What the Storytellers Cannot Say
On pundits failing upward and the marginalization of political imagination.

The conventional wisdom among the commentariat is that because of inflation and anti-incumbent energy internationally, Democrats were destined to lose in 2024. There are reasons to hold onto this specific truth, especially the part about anti-incumbent sentiment. But the language of political obsessives and political communicators overlooks a crucial source of discomfort about the election. The person who won was someone who openly and brazenly engaged in anti-democratic activities.
Yes, the punditocracy will apologize for voters who weren’t politically literate, which is warranted to a degree. But the violence of January 6th and the rhetoric of othering fellow Americans were plain on the record. People still chose to go in that direction.
The real problem is that the standards have fallen so low, and the coded hate has been so normalized over decades of GOP campaign strategy, that our political communicators are bound and determined to recycle old turn-of-the-millennium verbiage rather than meet this particularly dark — and revealing — moment.
That is pretty much my position, and not new to consistent readers of Stew On This. But the personal stakes of the argument are worth saying out loud, because they are baked into the images at the top of this piece.
I went through the political communications meat grinder at American University and in my early career, and I came out of it with a distaste for the pundit culture and the reactionary centrist corporate political storytellers it produces. That distaste was not abstract. I watched the machine work on people who looked like me. The pipeline is set up to take young people who arrive at its doors with ideas, passion, and a sense of public service (justice, equity, and democracy or the words that move us in our twenties) and to process them into the figures we see on cable who are identically dressed, identically sourced, identically practiced in the art of saying nothing while seeming to say something.

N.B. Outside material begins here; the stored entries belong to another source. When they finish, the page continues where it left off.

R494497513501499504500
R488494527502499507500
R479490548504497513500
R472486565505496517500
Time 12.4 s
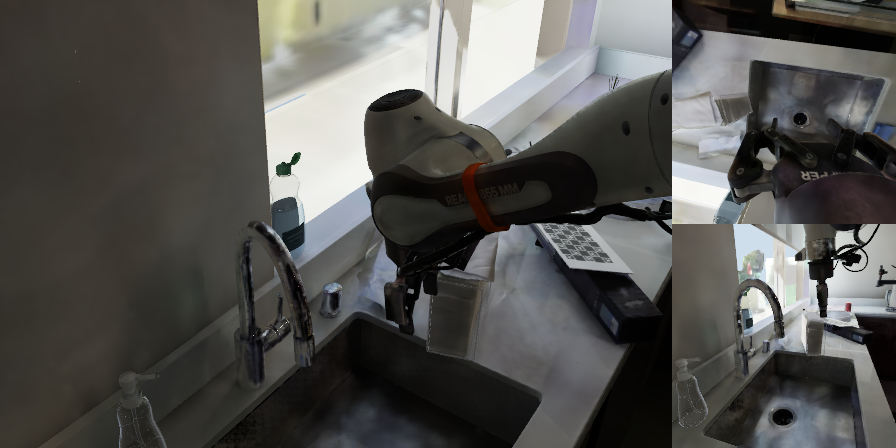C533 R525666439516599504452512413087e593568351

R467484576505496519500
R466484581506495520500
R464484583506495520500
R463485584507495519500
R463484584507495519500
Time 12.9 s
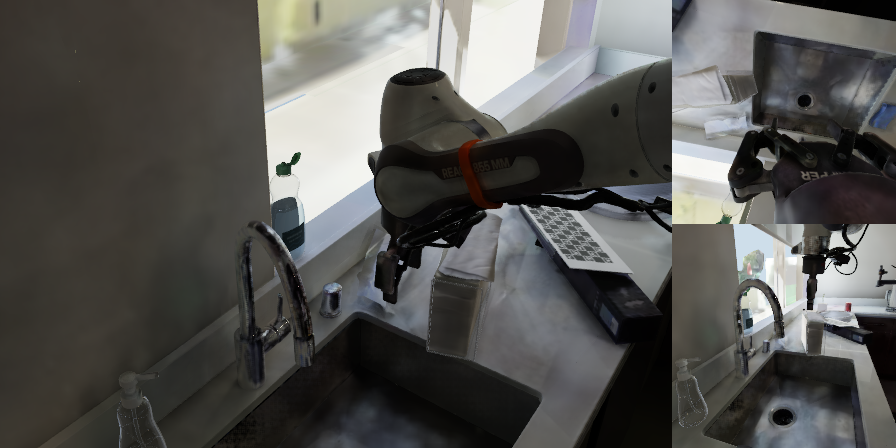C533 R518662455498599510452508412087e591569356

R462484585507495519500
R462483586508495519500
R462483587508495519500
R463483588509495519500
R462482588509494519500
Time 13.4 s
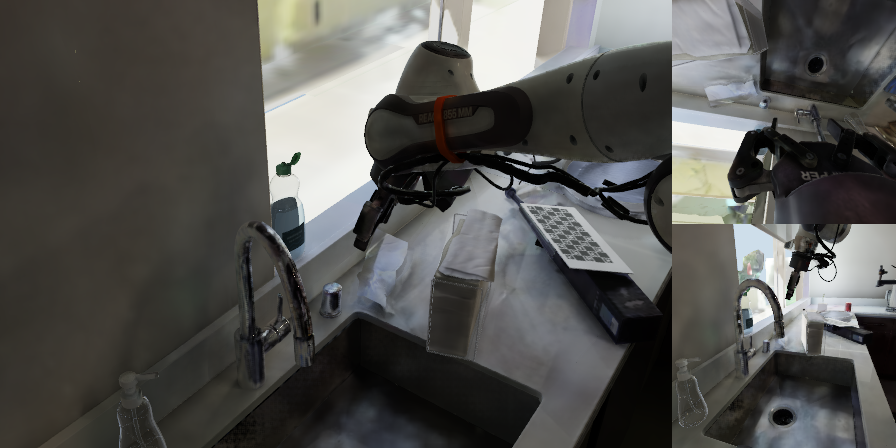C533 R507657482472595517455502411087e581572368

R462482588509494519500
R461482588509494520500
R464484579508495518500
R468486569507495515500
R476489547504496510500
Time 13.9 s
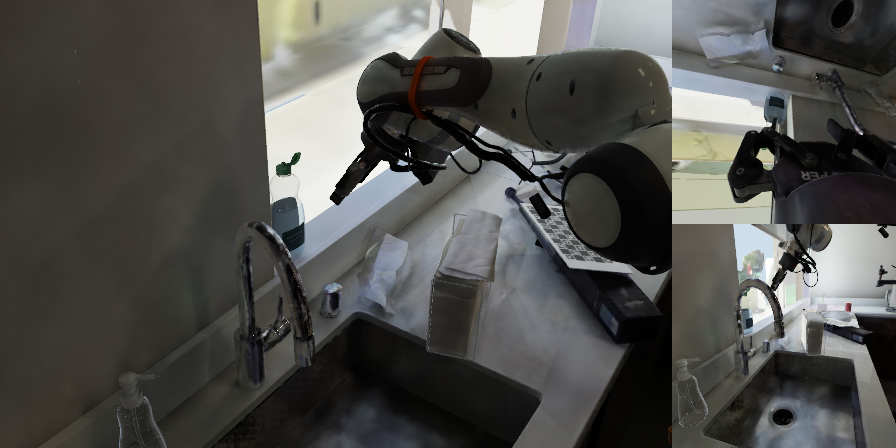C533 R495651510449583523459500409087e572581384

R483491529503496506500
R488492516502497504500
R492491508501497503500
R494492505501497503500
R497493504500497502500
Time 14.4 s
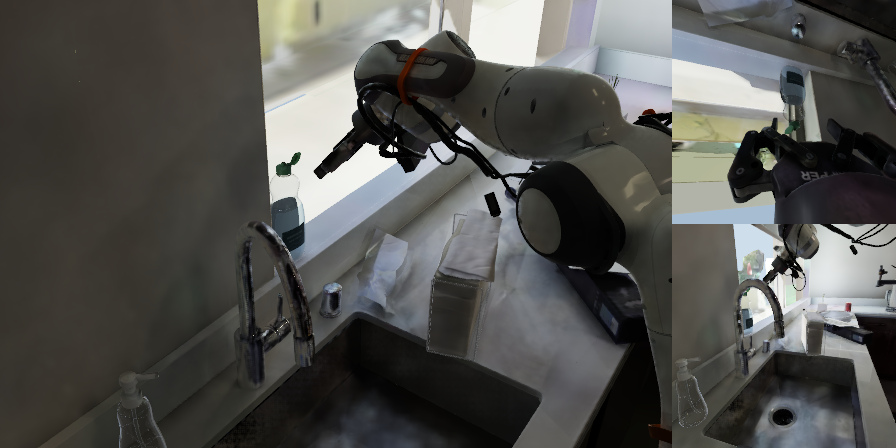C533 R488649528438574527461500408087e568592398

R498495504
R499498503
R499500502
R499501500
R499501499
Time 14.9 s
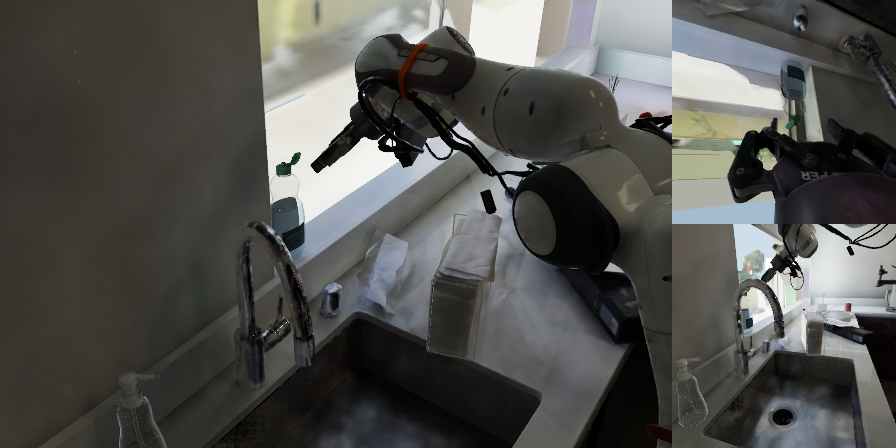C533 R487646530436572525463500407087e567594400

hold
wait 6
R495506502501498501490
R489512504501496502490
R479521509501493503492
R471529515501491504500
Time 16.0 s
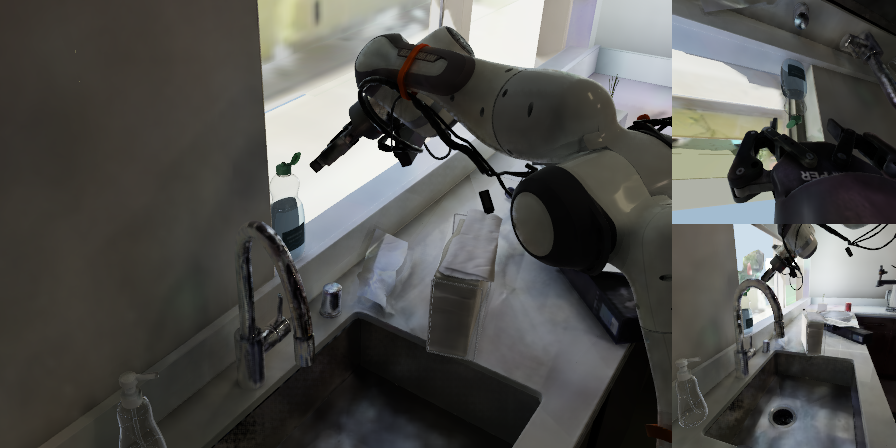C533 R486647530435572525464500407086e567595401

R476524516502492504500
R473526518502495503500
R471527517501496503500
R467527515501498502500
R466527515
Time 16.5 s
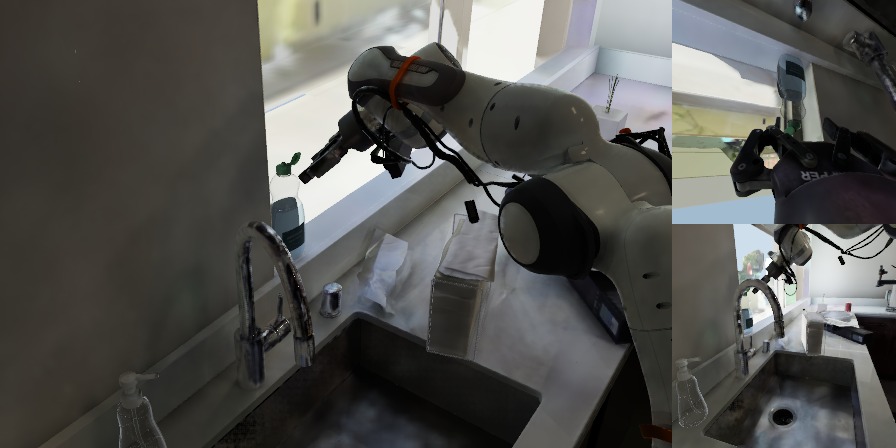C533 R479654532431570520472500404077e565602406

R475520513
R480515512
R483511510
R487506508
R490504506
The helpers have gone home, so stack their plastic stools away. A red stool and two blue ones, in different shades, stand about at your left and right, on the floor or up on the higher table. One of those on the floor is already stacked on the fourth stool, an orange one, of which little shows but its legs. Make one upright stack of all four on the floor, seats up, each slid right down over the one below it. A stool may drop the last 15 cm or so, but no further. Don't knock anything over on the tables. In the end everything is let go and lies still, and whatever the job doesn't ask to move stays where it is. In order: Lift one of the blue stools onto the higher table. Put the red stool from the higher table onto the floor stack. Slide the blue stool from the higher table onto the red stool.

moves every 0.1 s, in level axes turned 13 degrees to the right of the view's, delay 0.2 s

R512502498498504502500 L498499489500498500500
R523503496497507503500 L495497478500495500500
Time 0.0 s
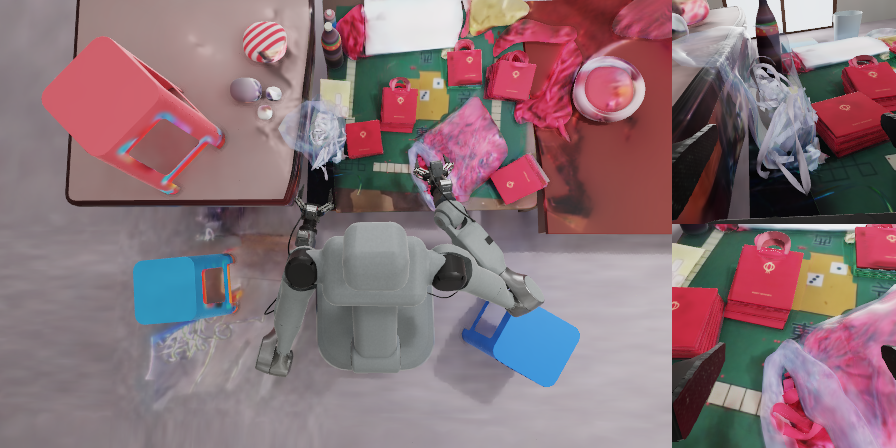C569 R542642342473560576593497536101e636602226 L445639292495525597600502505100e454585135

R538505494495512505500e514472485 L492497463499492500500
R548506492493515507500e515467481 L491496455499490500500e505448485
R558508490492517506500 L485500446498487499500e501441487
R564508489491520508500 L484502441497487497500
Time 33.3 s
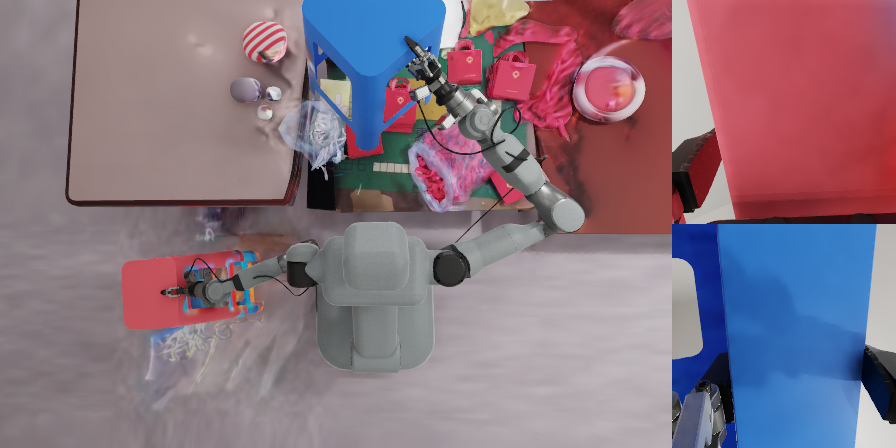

The Storyteller Machine strips away context, history, rage, solidarity, imagination, and moral clarity, and replaces them with focus groups, triangulation, brand message, centrist tone, voter targets, and electability. The pundits at the end of the conveyor are the ones who survived the processing intact. The people who didn’t like the ones who refused, or whose analytical instincts ran too structural to be sanded down, are not on cable.
They are on Substack, quiet, or out of the discourse entirely.
Take David Sirota’s observation from April: at the end of the 2024 campaign, the Bulwark crowd was thrilled they’d succeeded in convincing Kamala Harris to close on their anti-populist centrist message, and they worried that if she lost, it would be their fault. She did lose. It was, in some real measure, their fault. They are also still everywhere on the same shows, the same columns, with the same authority. The worry was not unfounded; the accountability simply never arrived. That is the structure of the storyteller class. Credit on the upside, dread on the downside, no consequences either way.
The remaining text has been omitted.